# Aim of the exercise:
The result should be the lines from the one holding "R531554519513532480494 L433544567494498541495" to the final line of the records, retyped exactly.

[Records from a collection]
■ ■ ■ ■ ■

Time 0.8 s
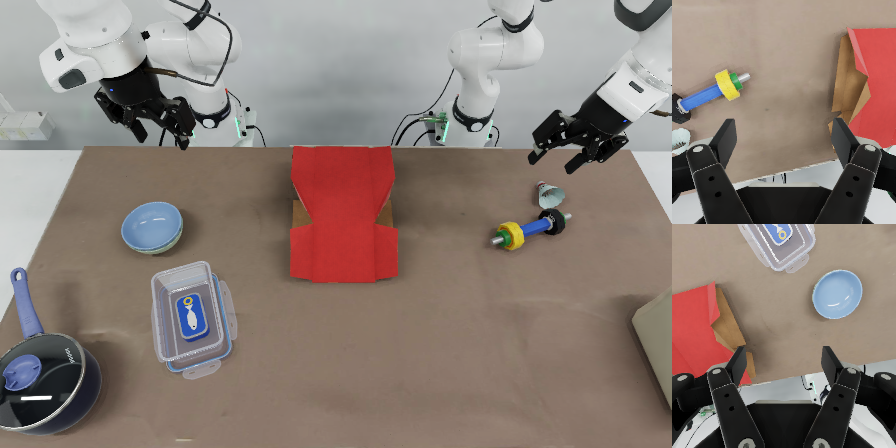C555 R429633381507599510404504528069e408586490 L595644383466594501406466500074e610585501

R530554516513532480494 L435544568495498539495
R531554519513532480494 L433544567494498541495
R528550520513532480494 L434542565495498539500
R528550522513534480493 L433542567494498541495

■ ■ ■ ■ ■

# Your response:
R531554519513532480494 L433544567494498541495
R528550520513532480494 L434542565495498539500
R528550522513534480493 L433542567494498541495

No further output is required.